[dm-devel] dm-thin f.req. : SEEK_DATA / SEEK_HOLE / SEEK_DISCARD

Wed May 9 07:55:46 UTC 2012

On Fri, May 04, 2012 at 07:16:52PM +0200, Spelic wrote:
> On 05/03/12 11:14, Joe Thornber wrote:
> >On Tue, May 01, 2012 at 05:52:45PM +0200, Spelic wrote:
> >>I'm looking at it right now
> >>Well, I was thinking at a parent snapshot and child snapshot (or
> >>anyway an older and a more recent snapshot of the same device) so
> >>I'm not sure that's the feature I needed... probably I'm missing
> >>something and need to study more
> >I'm not really following you here.  You can have arbitrary depth of
> >snapshots (snaps of snaps) if that helps.
> 
> I'm not following you either (you pointed me to the external
> snapshot feature but this would not be an "external origin"
> methinks...?),

Yes, it's a snapshot of an external origin.

> With your implementation there's the problem of fragmentation and
> RAID alignment vs discards implementation.

This is always going to be an issue with thin provisioning.

> (such as one RAID stripe), block unmapping on discards is not likely
> to work because one discard per file would be received but most
> files would be smaller than a thinpool block (smaller than a RAID
> stripe: in fact it is recommended that the raid chunk is made equal
> to the prospected average file size so average file size and average
> discard size would be 1/N of the thinpool block size) so nothing
> would be unprovisioned.

You're right.  In general discard is an expensive operation (on all
devices, not just thin), so you want to use it infrequently and on
large chunks.  I suspect that most people, rather than turning on
discard withing the file system, will just periodically run a cleanup
program that inspects the fs and discards unused blocks.
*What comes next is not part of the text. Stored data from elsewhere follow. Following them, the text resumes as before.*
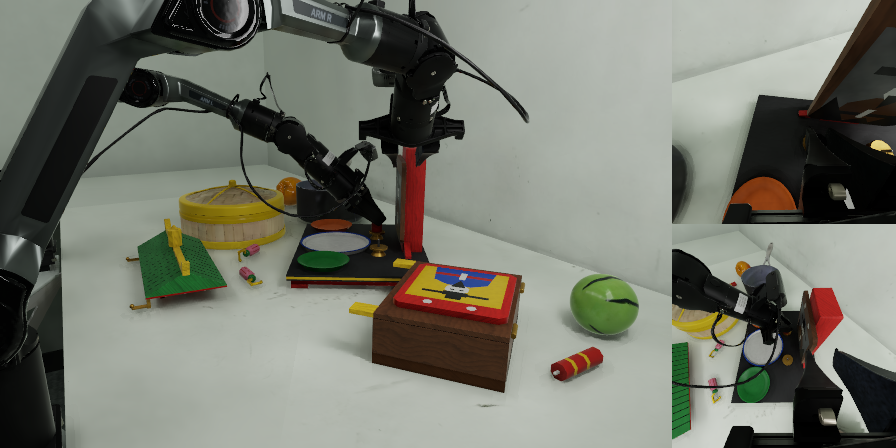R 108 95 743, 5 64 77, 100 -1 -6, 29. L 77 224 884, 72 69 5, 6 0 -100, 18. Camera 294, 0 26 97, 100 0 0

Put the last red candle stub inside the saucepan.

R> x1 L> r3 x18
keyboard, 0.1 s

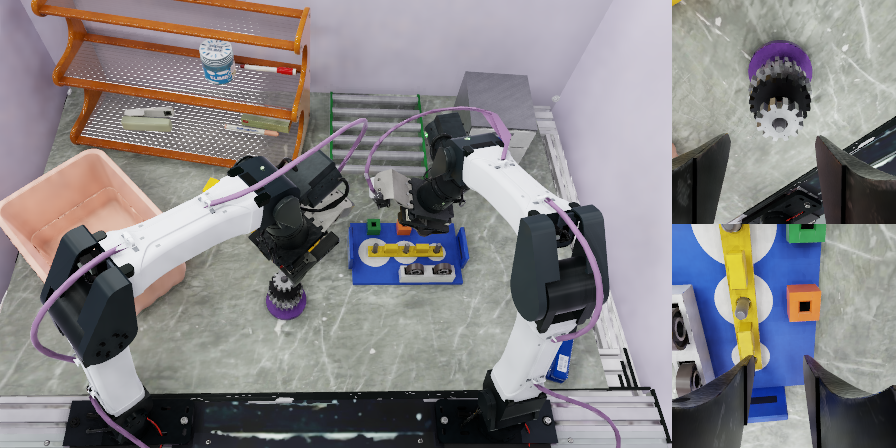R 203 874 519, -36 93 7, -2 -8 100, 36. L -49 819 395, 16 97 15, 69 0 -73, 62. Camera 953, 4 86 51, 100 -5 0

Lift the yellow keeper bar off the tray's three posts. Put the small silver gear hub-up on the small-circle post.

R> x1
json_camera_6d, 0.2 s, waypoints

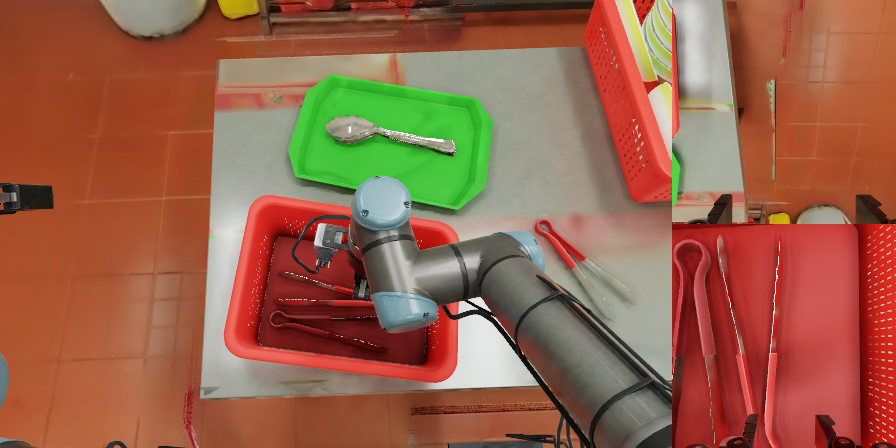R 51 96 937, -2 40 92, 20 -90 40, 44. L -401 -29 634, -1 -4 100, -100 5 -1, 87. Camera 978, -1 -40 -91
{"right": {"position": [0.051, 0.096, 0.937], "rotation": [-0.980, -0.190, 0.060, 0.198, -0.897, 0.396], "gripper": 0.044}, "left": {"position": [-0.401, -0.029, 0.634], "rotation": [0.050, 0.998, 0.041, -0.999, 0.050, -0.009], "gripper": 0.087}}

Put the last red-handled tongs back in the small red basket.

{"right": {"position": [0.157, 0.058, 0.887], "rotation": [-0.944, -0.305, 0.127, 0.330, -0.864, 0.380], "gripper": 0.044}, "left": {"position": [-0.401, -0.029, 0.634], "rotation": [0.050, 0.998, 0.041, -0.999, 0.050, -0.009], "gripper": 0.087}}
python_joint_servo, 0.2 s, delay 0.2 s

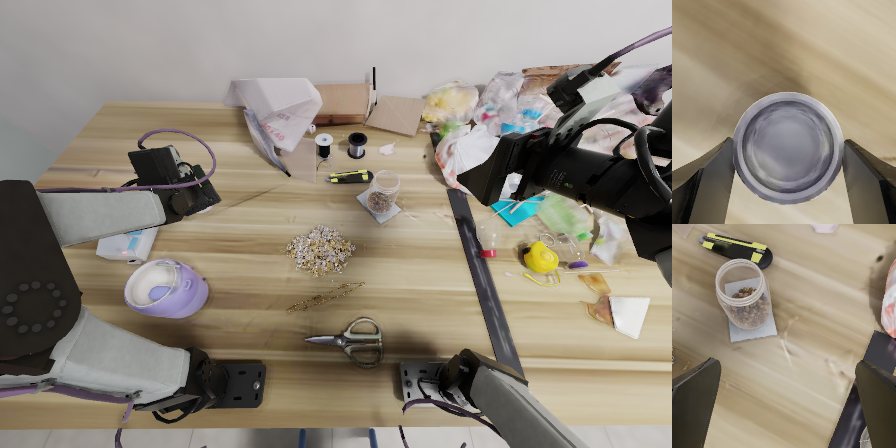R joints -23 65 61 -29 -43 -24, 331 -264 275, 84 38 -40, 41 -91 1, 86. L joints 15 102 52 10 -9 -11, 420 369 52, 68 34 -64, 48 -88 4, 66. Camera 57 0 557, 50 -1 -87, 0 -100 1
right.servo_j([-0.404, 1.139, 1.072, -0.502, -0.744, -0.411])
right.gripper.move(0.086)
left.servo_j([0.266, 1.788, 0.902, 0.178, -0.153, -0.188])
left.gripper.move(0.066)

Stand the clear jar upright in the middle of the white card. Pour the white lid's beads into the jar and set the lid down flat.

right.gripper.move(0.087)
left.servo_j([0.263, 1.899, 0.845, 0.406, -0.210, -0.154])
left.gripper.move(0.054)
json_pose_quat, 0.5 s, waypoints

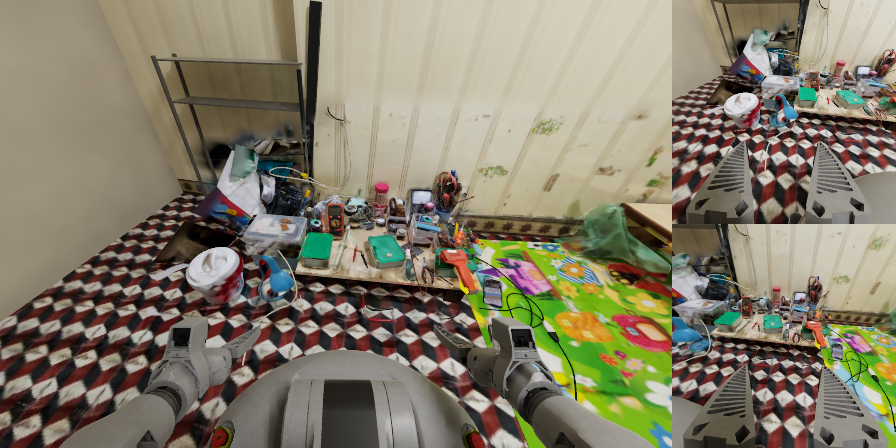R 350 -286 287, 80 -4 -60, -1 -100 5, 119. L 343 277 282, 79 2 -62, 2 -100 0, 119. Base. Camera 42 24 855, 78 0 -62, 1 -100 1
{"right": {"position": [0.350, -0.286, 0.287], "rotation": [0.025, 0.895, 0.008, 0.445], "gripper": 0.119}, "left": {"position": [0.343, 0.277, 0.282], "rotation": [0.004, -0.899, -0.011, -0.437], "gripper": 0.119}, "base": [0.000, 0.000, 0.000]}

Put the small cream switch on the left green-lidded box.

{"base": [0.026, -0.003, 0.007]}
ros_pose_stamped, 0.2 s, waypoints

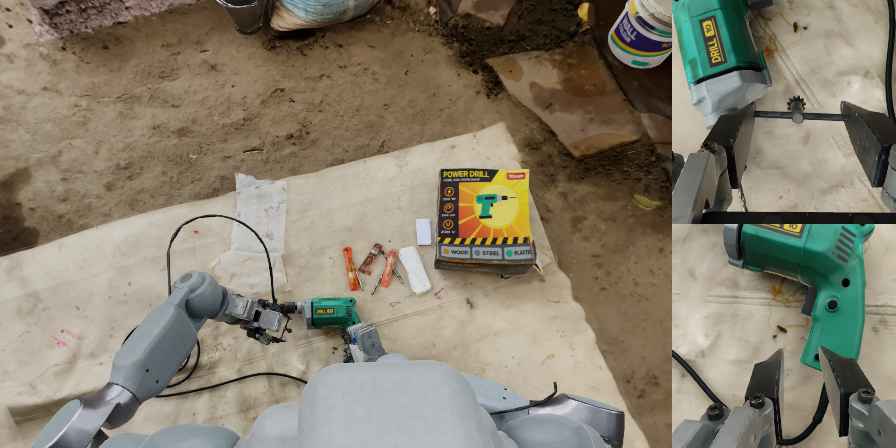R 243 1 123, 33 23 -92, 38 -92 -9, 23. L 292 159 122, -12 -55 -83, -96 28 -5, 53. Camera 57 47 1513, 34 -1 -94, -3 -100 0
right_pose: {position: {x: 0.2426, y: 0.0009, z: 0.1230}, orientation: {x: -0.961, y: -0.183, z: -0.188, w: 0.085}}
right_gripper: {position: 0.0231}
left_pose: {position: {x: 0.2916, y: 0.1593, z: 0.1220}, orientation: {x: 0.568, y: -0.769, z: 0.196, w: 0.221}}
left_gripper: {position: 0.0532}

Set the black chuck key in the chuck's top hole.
> There would be another way to do it (pls excuse my obvious arrogance
> and I know I should write code instead of write emails) two layers:
> blocksize for provisioning is e.g. 64M (this one should be
> customizable like you have now), while blocksize for tracking writes
> and discards is e.g. 4K. You make the btree only for the 64M blocks,
> and inside that you keep 2 bitmaps for tracking its 16384
> 4K-blocks.

Yes, we could track discards and aggregate them into bigger blocks.
Doing so would require more metadata, and more commits (which are
synchronous operations).  The 2 blocks size approach has a lot going
for it, but it does add a lot of complexity - I deliberately kept thin
simple.  One concern I have is that it demotes the snapshots to second
class citizens since they're composed of the smaller blocks and will
not have the adjacency properties of the thin that is provisioned
solely with big blocks.  I'd rather just do the CoW on the whole
block, and boost performance by putting an SSD (via a caching target)
in front of the data device.  That way the CoW would complete
v. quickly, and could be written back to the device slowly in the
background iff it's infrequently used.

- Joe